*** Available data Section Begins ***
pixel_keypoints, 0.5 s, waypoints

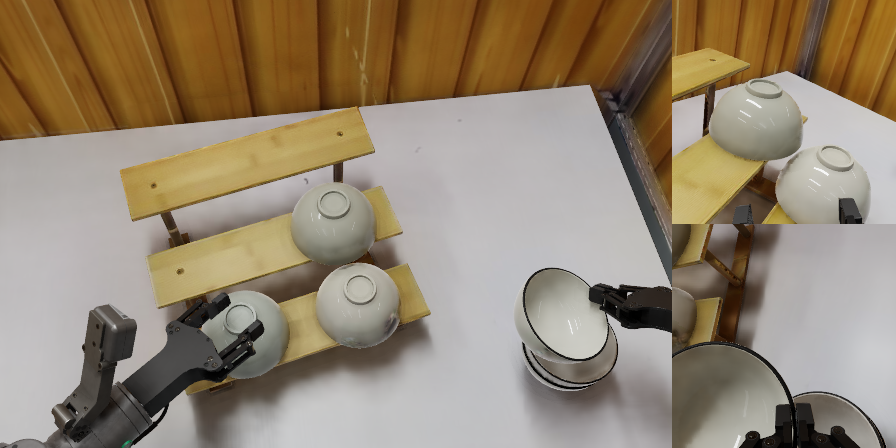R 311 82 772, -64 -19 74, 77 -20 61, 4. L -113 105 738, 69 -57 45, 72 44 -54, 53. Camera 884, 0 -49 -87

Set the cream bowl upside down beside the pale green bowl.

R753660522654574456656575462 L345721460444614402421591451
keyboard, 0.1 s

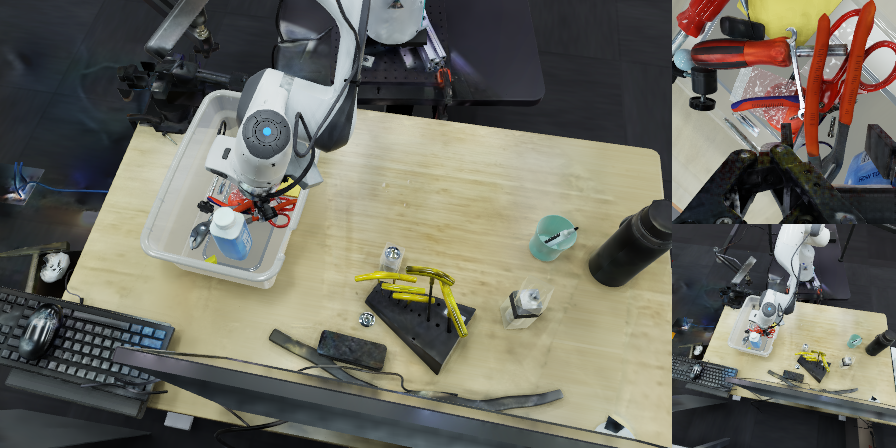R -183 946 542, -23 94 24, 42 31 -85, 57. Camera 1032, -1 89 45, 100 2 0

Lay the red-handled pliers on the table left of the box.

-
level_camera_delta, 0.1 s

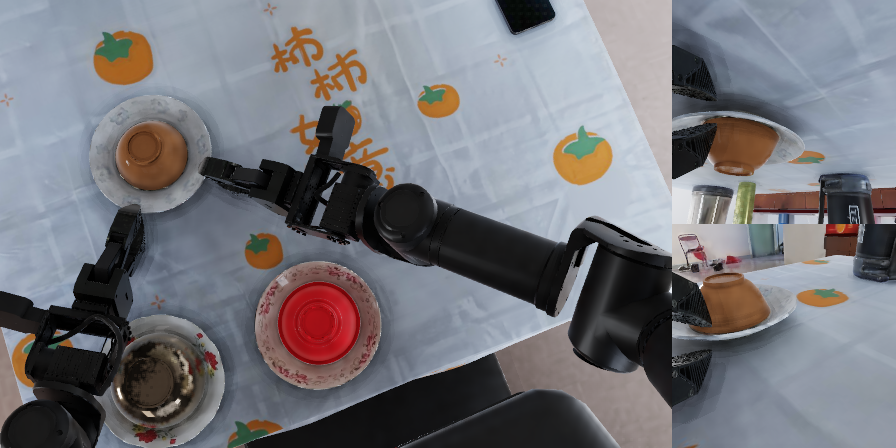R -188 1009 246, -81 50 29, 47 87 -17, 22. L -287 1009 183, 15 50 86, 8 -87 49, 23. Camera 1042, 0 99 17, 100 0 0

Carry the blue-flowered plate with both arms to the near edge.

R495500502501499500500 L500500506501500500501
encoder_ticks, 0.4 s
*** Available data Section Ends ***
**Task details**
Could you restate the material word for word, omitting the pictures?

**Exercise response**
pixel_keypoints, 0.5 s, waypoints

R 311 82 772, -64 -19 74, 77 -20 61, 4. L -113 105 738, 69 -57 45, 72 44 -54, 53. Camera 884, 0 -49 -87

Set the cream bowl upside down beside the pale green bowl.

R753660522654574456656575462 L345721460444614402421591451
keyboard, 0.1 s

R -183 946 542, -23 94 24, 42 31 -85, 57. Camera 1032, -1 89 45, 100 2 0

Lay the red-handled pliers on the table left of the box.

-
level_camera_delta, 0.1 s

R -188 1009 246, -81 50 29, 47 87 -17, 22. L -287 1009 183, 15 50 86, 8 -87 49, 23. Camera 1042, 0 99 17, 100 0 0

Carry the blue-flowered plate with both arms to the near edge.

R495500502501499500500 L500500506501500500501
encoder_ticks, 0.4 s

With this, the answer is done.